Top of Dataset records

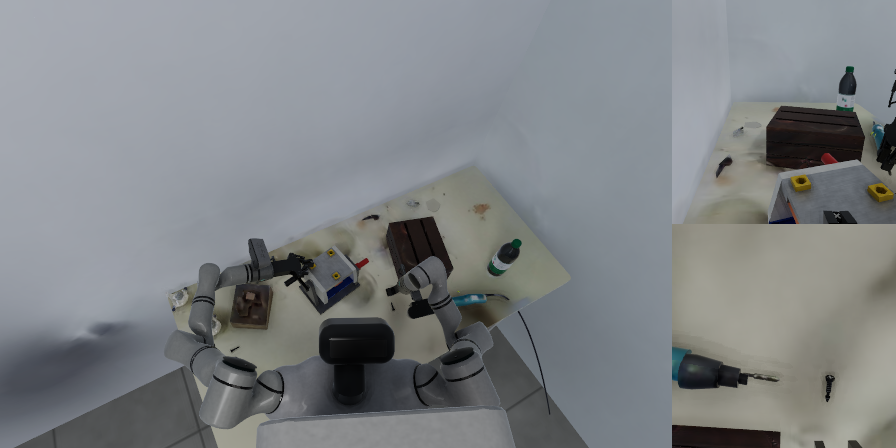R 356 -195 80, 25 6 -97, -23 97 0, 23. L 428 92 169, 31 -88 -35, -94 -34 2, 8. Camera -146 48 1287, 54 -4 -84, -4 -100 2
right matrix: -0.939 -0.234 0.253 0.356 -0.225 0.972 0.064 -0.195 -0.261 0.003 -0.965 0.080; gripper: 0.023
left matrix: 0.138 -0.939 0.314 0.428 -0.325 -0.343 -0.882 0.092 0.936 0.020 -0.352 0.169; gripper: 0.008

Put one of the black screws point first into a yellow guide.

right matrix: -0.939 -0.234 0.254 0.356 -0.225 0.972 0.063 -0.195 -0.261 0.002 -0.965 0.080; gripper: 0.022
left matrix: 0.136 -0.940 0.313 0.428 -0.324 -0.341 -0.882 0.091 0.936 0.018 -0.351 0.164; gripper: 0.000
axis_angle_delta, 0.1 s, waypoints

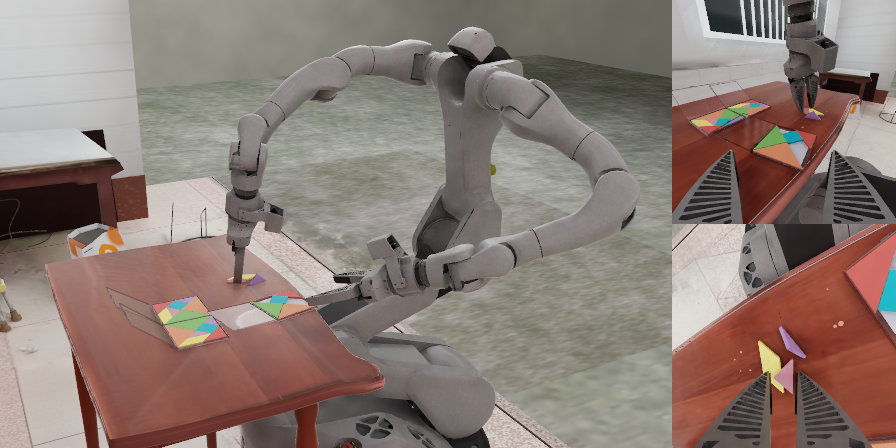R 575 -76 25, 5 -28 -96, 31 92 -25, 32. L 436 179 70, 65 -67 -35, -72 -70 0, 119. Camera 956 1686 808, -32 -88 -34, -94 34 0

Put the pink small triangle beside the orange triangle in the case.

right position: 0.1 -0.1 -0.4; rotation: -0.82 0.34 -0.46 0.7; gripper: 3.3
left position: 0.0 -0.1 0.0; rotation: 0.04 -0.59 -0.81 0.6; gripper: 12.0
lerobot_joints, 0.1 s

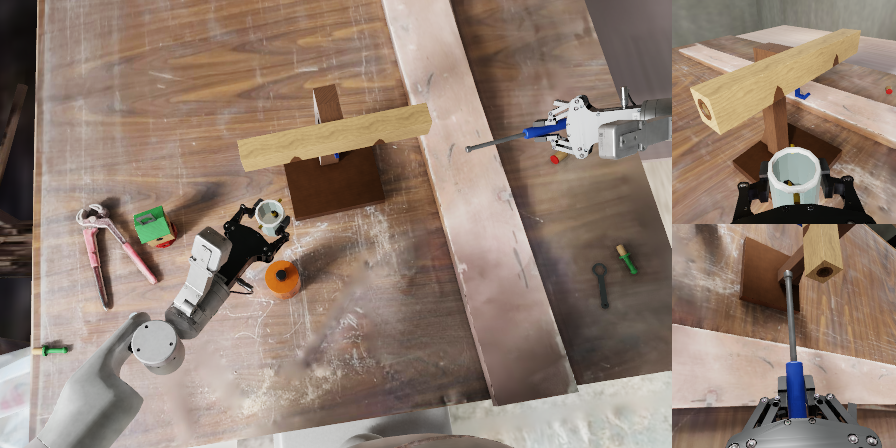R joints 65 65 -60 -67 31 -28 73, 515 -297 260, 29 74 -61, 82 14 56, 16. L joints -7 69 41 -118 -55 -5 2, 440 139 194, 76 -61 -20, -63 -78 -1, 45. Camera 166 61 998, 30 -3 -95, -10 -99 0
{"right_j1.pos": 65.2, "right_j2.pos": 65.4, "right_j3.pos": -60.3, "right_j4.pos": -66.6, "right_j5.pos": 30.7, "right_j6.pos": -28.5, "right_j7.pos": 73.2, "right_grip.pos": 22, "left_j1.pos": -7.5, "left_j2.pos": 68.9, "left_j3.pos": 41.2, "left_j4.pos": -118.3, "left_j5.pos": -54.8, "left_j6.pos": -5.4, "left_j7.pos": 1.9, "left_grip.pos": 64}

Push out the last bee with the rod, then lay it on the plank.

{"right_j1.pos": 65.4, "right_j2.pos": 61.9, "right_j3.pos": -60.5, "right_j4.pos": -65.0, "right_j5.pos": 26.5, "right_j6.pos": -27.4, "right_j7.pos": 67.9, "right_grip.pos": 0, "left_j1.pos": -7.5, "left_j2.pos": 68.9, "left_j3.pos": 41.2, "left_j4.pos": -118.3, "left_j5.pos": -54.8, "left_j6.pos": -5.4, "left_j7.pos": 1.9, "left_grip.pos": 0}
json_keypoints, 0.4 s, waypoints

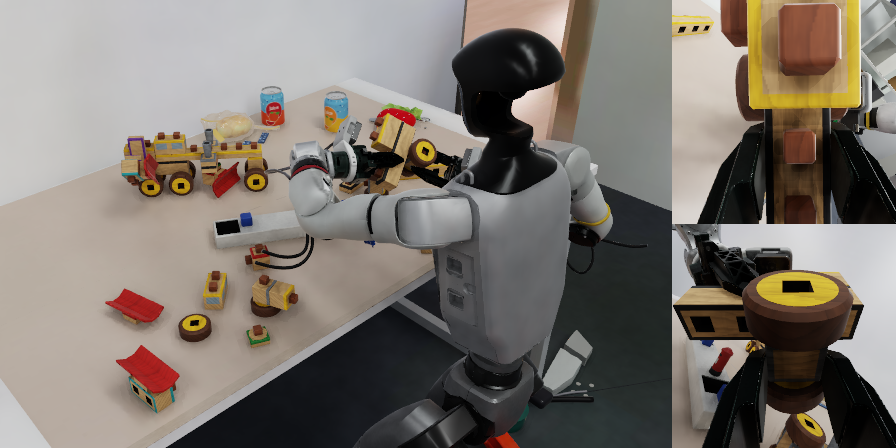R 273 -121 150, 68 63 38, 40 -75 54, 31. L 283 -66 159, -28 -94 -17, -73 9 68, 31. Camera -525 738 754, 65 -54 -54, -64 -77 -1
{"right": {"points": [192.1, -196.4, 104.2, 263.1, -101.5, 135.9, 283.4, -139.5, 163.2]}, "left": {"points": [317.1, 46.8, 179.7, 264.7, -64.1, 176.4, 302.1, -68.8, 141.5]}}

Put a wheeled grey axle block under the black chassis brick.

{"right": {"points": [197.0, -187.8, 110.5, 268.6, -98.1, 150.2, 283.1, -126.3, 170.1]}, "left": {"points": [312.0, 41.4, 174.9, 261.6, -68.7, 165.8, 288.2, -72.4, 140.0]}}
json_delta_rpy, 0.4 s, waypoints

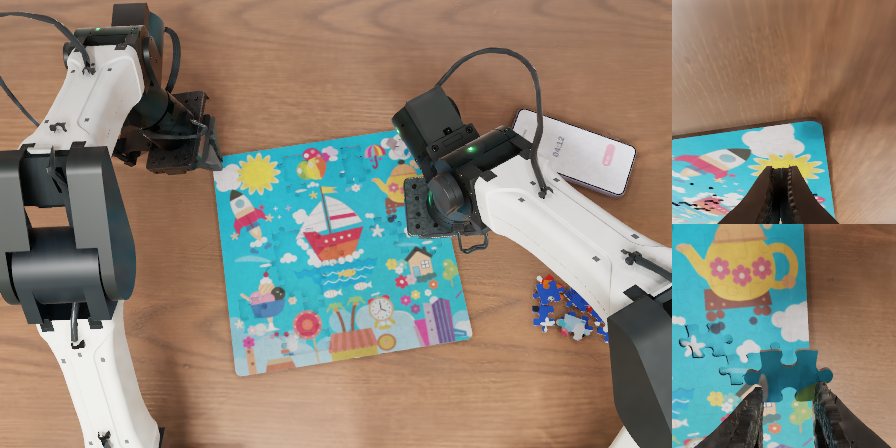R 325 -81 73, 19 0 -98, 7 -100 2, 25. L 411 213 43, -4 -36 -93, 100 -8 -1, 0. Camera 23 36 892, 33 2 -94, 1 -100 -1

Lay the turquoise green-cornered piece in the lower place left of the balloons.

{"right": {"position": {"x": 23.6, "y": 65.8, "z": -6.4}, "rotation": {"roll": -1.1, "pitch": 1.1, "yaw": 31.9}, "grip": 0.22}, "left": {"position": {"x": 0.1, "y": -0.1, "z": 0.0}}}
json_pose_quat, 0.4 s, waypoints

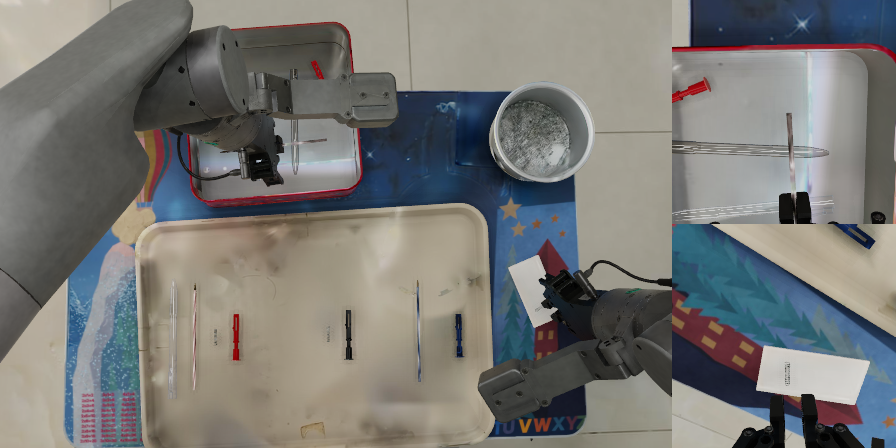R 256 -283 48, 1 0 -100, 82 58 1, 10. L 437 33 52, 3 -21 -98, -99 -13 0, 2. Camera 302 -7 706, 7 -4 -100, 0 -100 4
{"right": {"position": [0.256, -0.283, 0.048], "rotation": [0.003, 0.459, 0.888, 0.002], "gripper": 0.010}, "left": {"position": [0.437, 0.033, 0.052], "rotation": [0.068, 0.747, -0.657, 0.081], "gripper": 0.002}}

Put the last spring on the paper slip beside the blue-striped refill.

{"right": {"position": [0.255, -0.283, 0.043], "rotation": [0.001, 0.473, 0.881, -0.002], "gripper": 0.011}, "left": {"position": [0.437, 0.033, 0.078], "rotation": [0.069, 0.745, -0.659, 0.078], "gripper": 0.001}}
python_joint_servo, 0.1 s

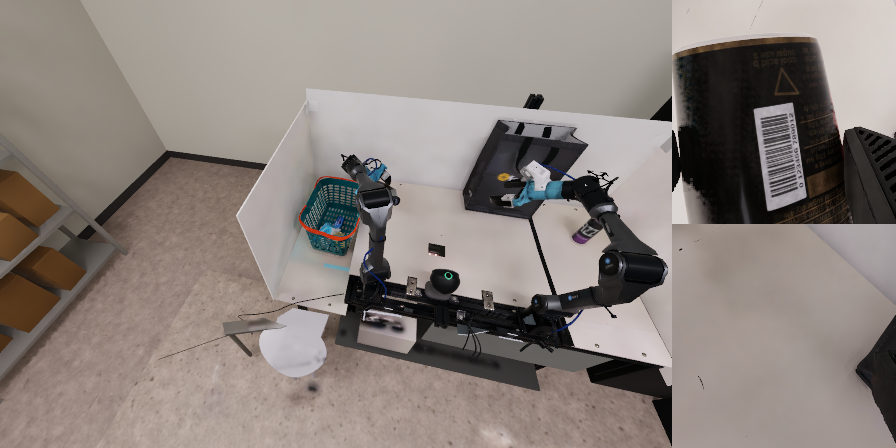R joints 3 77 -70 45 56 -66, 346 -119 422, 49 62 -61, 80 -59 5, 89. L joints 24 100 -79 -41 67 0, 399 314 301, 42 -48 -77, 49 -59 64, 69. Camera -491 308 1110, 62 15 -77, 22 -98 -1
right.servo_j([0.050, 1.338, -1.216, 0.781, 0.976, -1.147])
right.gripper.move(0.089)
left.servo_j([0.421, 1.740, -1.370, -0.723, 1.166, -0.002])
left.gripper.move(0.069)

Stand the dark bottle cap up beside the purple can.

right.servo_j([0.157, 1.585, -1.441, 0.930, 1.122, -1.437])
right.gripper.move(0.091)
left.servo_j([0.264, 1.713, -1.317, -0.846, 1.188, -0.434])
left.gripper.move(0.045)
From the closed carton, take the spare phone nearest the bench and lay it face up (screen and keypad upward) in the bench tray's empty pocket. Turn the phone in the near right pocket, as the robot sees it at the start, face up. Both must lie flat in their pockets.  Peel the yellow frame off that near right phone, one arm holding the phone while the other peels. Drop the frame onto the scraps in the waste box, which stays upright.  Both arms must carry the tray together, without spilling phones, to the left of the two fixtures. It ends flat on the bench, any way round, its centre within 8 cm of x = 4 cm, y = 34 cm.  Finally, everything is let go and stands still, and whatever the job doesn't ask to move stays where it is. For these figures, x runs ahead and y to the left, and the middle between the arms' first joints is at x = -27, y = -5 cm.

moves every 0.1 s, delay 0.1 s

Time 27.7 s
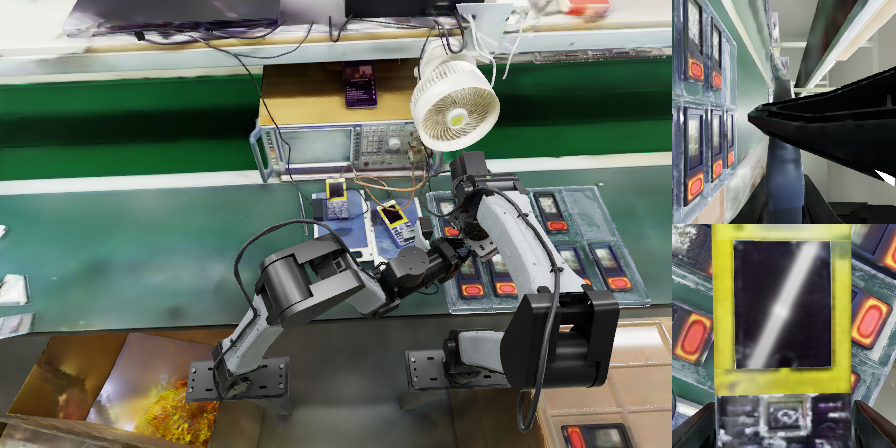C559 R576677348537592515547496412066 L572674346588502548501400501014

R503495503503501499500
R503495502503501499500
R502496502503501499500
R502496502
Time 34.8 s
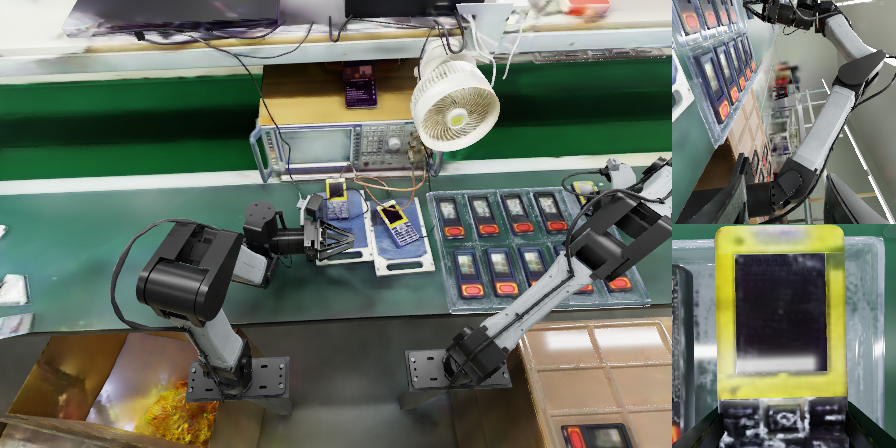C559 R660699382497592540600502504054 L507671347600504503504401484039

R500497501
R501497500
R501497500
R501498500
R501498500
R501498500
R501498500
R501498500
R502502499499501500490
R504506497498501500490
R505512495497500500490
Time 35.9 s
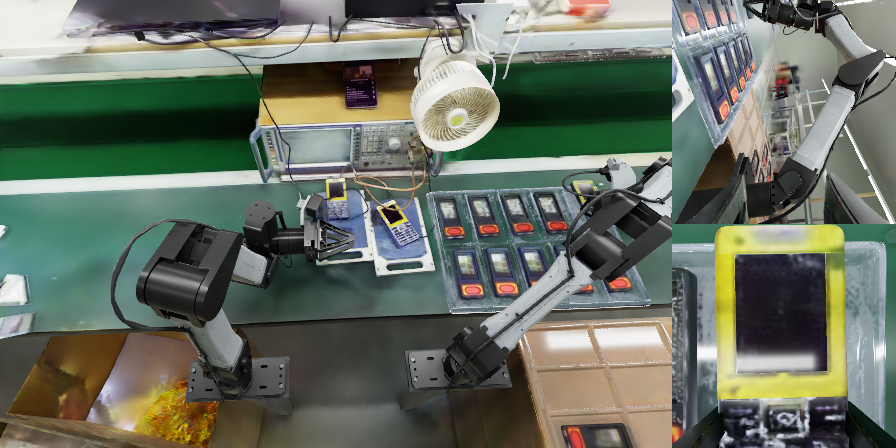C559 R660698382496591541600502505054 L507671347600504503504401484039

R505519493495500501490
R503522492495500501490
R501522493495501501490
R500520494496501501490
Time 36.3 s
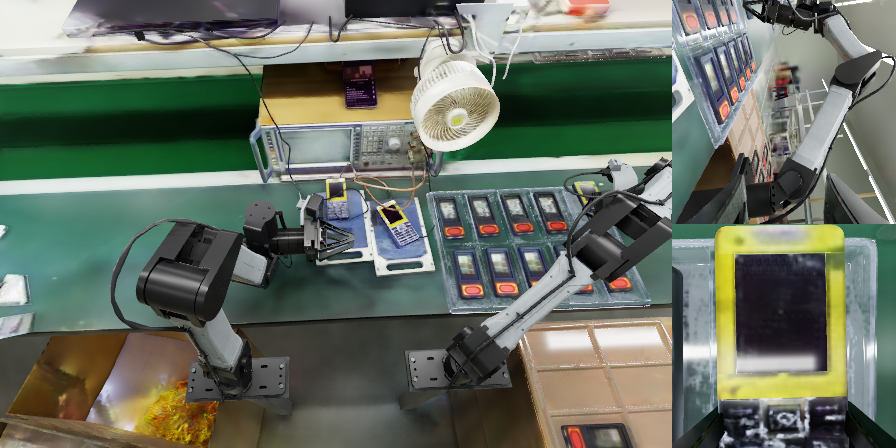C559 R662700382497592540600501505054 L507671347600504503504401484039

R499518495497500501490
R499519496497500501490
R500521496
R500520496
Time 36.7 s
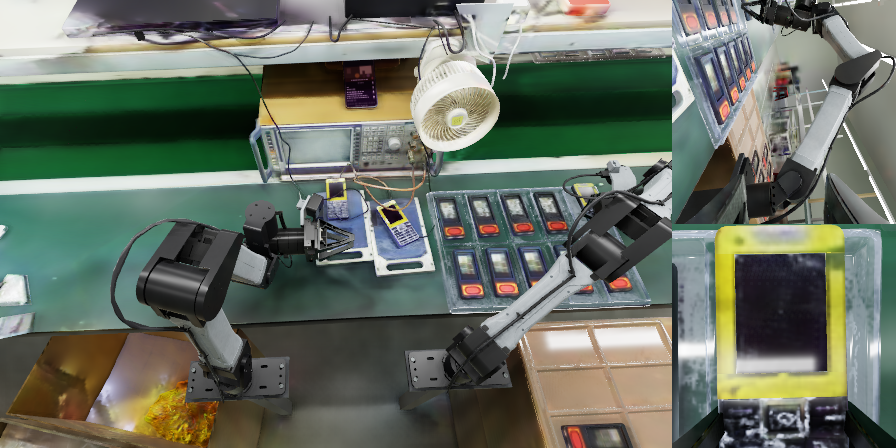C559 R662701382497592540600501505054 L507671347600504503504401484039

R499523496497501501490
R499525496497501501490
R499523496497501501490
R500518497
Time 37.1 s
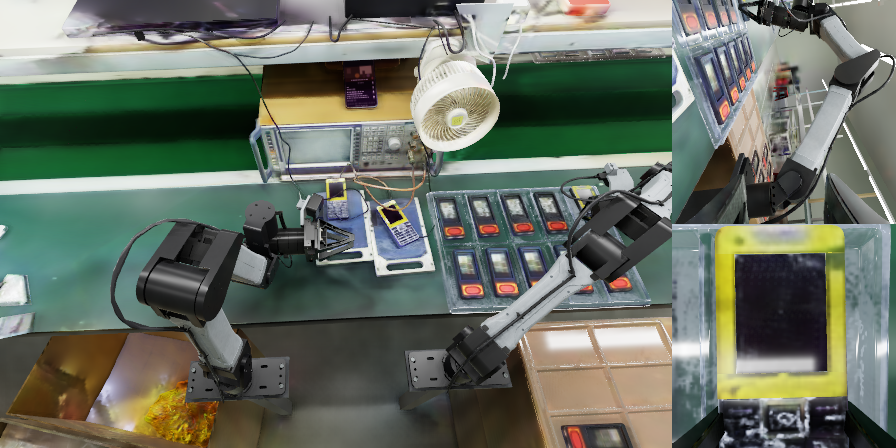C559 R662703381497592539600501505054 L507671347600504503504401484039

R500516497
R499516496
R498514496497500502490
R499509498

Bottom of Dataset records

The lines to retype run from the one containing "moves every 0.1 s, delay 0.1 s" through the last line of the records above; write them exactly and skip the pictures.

moves every 0.1 s, delay 0.1 s

Time 27.7 s
C559 R576677348537592515547496412066 L572674346588502548501400501014

R503495503503501499500
R503495502503501499500
R502496502503501499500
R502496502
Time 34.8 s
C559 R660699382497592540600502504054 L507671347600504503504401484039

R500497501
R501497500
R501497500
R501498500
R501498500
R501498500
R501498500
R501498500
R502502499499501500490
R504506497498501500490
R505512495497500500490
Time 35.9 s
C559 R660698382496591541600502505054 L507671347600504503504401484039

R505519493495500501490
R503522492495500501490
R501522493495501501490
R500520494496501501490
Time 36.3 s
C559 R662700382497592540600501505054 L507671347600504503504401484039

R499518495497500501490
R499519496497500501490
R500521496
R500520496
Time 36.7 s
C559 R662701382497592540600501505054 L507671347600504503504401484039

R499523496497501501490
R499525496497501501490
R499523496497501501490
R500518497
Time 37.1 s
C559 R662703381497592539600501505054 L507671347600504503504401484039

R500516497
R499516496
R498514496497500502490
R499509498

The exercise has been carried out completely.